Definition of motion control:
Motion control originated from early servo control. Simply put, motion control is the real-time control and management of the position, speed, and other parameters of moving mechanical parts, ensuring they move according to a predetermined trajectory and specified motion parameters. Early motion control technology developed alongside CNC technology, robotics, and factory automation. Early motion controllers were essentially independent, dedicated controllers, often requiring no additional processor or operating system. They could independently perform motion control functions, other functions required by technological processes, and human-machine interaction.
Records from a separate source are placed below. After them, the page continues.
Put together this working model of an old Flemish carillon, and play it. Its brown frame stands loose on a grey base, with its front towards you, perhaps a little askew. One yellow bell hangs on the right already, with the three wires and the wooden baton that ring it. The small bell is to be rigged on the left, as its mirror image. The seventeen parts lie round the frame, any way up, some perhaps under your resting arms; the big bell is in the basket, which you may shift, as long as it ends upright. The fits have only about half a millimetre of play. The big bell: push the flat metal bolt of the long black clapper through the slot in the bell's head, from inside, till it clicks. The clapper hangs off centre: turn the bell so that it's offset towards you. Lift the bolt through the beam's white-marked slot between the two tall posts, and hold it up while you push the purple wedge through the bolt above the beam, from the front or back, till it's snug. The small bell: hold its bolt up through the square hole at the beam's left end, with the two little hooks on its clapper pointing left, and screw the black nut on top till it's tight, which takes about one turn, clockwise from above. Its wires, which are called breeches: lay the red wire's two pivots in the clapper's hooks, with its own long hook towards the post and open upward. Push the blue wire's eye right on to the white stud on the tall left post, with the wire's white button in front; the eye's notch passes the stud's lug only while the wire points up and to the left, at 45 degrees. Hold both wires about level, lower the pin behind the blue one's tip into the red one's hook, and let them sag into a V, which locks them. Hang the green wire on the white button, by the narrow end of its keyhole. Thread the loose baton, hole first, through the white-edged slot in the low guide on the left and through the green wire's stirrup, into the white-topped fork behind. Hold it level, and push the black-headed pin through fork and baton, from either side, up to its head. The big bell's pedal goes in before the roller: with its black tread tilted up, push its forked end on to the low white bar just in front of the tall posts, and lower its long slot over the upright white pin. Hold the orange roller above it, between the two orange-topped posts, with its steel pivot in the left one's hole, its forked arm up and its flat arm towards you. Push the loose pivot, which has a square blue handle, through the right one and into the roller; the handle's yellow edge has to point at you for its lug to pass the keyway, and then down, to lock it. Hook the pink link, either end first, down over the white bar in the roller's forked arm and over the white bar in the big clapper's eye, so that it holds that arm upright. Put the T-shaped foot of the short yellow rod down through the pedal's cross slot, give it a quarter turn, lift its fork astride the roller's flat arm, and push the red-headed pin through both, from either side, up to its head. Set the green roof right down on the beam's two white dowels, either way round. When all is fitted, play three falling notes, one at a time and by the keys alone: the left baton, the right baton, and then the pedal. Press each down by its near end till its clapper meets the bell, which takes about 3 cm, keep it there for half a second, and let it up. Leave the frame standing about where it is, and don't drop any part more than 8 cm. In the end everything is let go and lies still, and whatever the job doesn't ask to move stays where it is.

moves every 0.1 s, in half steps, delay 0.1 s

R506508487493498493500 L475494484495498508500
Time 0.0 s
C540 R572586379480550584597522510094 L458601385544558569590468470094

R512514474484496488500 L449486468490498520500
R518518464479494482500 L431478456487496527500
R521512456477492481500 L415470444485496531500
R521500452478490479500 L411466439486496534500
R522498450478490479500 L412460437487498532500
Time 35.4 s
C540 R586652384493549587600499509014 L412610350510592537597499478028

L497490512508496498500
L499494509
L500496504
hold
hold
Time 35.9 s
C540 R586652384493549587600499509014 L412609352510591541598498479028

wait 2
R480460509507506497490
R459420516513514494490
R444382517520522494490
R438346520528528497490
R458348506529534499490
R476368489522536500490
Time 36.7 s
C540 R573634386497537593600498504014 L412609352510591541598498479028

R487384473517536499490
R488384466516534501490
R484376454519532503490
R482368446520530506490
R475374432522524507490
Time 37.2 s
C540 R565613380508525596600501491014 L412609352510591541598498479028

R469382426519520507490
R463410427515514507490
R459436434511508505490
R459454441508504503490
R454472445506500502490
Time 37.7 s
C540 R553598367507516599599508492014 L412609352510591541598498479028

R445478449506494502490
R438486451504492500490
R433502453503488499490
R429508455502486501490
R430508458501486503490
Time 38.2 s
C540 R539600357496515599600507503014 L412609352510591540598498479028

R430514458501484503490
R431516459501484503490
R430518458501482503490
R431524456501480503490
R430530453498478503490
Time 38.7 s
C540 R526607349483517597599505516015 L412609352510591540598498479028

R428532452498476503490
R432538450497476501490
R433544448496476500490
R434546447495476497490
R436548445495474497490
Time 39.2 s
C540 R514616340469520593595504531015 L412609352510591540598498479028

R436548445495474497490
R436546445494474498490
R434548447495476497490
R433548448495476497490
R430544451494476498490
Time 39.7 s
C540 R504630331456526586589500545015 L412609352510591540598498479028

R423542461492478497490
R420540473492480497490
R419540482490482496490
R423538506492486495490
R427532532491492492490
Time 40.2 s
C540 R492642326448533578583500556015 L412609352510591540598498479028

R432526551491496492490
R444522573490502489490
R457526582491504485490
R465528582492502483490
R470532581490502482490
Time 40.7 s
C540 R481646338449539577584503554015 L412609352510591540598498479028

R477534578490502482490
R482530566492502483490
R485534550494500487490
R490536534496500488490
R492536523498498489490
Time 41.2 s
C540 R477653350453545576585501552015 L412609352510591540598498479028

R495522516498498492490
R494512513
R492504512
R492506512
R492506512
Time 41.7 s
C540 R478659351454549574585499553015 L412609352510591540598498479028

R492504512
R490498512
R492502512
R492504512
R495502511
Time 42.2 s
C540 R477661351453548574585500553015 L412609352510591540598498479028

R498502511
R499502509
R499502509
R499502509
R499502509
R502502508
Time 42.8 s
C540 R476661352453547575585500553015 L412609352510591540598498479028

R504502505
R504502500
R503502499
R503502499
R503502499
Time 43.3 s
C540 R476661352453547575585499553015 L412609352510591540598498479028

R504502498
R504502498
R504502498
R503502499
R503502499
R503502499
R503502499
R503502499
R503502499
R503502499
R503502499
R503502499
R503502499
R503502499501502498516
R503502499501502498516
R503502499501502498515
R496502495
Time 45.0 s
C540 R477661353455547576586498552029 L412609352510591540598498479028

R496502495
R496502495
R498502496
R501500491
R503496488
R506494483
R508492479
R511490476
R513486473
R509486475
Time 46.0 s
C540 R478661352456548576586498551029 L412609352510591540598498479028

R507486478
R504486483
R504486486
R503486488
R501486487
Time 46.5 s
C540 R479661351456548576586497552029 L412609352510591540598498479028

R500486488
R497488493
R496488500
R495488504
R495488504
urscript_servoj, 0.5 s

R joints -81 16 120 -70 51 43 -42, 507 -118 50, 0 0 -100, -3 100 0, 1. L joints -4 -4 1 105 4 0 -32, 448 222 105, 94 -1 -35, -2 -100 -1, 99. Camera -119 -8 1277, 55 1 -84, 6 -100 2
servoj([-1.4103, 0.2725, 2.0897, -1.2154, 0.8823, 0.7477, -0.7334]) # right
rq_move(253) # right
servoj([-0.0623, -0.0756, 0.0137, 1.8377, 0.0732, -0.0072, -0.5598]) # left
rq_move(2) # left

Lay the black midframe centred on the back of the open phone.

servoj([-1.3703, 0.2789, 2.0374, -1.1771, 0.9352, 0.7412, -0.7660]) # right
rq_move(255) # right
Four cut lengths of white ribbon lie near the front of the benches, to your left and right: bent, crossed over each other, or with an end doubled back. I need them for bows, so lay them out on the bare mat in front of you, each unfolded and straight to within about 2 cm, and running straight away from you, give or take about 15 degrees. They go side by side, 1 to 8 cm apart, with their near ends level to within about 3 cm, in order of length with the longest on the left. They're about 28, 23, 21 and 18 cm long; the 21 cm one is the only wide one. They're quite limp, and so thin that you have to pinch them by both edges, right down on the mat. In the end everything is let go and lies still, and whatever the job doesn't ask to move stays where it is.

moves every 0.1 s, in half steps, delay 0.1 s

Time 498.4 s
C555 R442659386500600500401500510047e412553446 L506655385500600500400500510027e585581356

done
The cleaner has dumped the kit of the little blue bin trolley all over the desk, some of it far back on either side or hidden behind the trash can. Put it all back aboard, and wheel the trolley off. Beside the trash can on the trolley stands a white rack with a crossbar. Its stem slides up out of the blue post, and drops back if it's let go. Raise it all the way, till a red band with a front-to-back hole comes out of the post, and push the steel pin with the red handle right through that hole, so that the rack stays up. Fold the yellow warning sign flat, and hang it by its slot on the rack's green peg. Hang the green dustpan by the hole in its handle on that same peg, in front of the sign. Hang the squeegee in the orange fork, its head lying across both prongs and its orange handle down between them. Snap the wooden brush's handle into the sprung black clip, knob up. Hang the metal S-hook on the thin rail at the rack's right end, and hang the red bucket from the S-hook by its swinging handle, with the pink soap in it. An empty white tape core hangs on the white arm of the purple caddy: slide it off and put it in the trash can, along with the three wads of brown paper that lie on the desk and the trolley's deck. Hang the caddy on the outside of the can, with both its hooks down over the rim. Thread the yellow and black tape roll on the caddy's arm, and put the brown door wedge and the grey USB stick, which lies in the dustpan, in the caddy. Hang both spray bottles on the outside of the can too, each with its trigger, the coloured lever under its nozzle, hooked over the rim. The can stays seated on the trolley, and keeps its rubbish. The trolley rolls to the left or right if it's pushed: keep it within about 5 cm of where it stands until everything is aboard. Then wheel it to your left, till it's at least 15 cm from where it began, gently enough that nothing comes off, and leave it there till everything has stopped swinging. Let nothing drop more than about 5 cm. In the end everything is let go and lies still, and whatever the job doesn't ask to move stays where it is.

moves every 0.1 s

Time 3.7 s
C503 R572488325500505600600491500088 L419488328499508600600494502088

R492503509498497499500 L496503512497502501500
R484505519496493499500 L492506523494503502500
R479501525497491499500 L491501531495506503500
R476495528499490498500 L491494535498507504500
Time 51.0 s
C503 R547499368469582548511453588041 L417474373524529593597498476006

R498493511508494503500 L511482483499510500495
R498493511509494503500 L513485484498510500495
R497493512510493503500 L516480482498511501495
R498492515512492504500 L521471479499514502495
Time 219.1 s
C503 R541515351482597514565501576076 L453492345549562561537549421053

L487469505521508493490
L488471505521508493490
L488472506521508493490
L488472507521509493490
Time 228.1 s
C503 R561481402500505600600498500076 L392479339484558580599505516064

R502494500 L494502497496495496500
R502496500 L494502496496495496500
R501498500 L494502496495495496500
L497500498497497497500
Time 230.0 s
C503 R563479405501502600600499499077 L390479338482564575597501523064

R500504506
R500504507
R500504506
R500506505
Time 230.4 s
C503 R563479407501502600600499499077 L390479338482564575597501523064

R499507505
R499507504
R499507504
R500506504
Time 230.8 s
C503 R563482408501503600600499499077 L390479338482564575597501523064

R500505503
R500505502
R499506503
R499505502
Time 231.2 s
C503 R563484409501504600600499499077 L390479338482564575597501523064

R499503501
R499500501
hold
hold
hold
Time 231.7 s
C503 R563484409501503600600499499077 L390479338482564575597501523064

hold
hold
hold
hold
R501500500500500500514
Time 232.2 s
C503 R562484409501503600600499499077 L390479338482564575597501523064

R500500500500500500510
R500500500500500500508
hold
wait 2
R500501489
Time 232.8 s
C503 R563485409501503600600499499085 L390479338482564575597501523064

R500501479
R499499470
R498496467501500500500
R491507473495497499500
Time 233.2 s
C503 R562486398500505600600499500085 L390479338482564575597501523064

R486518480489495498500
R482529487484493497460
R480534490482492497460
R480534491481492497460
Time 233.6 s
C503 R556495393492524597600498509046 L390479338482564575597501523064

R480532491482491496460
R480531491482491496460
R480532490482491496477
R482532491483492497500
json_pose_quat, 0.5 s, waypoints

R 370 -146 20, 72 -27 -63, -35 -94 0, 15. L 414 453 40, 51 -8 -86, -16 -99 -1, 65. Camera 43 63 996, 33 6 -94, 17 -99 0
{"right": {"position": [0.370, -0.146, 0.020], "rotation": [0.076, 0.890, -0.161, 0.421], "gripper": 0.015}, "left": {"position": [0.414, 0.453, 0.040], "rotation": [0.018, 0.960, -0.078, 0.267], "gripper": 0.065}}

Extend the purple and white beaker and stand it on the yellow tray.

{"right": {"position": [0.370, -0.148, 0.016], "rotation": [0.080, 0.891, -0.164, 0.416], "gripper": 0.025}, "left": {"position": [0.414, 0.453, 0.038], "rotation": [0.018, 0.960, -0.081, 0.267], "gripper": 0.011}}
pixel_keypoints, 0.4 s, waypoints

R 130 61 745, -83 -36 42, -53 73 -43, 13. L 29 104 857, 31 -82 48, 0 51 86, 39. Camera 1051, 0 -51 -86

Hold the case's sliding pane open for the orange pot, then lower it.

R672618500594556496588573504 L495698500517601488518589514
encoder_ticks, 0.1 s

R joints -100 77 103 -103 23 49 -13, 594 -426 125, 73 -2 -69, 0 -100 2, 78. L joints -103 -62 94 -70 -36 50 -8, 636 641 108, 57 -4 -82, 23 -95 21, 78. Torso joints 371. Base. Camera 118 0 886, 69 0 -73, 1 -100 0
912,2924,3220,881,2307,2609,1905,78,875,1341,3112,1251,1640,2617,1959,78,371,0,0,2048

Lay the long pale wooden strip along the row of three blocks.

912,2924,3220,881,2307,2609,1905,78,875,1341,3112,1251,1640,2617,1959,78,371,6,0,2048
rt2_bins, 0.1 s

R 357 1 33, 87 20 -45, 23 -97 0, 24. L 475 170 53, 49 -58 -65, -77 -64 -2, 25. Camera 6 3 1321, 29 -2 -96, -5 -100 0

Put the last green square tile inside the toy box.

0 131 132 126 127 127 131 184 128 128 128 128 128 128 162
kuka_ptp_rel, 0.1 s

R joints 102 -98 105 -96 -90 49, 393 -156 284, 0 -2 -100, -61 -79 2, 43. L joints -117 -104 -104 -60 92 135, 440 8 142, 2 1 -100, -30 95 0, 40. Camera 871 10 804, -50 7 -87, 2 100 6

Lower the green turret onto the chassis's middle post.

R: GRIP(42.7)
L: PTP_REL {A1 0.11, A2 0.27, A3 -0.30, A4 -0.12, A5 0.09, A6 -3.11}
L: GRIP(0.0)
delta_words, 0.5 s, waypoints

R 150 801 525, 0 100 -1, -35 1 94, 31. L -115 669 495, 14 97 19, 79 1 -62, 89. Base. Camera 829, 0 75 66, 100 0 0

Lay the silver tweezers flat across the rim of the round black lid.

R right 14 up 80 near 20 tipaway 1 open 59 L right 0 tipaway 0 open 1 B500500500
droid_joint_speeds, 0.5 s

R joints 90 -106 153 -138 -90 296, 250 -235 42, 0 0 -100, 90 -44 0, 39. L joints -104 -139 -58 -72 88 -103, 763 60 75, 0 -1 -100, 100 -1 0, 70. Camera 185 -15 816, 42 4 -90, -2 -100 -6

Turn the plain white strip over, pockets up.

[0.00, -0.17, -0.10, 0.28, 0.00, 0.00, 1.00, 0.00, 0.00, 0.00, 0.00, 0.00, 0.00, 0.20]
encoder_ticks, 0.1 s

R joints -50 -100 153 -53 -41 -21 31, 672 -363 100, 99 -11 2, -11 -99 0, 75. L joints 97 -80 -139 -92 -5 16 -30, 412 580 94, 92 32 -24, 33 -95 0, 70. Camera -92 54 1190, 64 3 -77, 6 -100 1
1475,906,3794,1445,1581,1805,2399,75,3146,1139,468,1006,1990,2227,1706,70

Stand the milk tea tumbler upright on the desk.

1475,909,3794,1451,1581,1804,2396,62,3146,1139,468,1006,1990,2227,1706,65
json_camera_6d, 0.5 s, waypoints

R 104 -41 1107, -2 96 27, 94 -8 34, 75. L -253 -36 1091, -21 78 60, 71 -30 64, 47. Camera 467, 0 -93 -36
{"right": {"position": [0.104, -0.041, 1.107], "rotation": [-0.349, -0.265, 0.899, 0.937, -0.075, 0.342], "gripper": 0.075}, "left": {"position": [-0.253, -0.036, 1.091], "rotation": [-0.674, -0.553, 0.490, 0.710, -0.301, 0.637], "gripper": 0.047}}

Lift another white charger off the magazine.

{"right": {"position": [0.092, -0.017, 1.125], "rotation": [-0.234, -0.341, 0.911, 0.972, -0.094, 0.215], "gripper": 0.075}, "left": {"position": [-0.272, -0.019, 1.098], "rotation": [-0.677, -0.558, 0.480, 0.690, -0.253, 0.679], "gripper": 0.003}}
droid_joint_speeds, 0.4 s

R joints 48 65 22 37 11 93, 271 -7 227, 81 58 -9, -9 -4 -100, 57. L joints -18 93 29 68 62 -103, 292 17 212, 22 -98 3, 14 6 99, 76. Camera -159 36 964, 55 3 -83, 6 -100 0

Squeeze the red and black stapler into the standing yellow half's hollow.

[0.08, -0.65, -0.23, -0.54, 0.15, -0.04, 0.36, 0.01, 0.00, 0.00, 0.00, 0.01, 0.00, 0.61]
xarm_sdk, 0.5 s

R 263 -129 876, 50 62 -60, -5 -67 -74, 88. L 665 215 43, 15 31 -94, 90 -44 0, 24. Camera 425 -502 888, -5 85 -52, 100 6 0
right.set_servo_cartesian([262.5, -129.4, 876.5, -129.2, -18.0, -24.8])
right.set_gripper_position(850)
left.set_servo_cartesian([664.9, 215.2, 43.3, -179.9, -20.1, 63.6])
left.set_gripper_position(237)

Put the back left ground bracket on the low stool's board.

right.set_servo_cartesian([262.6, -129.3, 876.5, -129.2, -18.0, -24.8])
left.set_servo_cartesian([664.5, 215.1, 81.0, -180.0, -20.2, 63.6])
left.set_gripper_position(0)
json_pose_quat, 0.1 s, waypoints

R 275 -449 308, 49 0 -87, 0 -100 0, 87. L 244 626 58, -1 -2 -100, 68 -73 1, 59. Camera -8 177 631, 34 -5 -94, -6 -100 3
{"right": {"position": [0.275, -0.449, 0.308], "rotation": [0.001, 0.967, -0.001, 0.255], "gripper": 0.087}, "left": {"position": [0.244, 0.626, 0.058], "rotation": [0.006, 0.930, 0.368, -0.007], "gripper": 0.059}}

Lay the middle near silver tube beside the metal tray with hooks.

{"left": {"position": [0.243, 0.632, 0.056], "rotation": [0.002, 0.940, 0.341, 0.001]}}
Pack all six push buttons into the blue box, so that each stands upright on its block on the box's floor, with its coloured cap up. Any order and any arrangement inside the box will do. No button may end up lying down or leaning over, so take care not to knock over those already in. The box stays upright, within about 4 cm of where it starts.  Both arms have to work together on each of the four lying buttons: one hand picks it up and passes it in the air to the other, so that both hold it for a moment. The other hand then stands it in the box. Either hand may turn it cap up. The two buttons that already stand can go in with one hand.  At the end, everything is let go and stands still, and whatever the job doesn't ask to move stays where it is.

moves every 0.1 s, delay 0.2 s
These controllers can function as independent motion controllers. These controllers are primarily designed for specialized CNC machinery and other automated equipment, often with functions pre-designed according to the application industry's process requirements. Users only need to write application processing code files according to the protocol requirements and transmit them to the controller via RS232 or DNC , and the controller can then complete the relevant actions. These controllers often cannot be used across industries without adhering to their specific process requirements; their openness depends solely on the controller's processing code protocol, and users cannot reconfigure their motion control systems according to application requirements.
Motion control system composition
The basic architecture of a motion control system includes :
A motion controller is used to generate trajectory points ( desired output ) and close a position feedback loop. Many controllers can also internally close a velocity loop.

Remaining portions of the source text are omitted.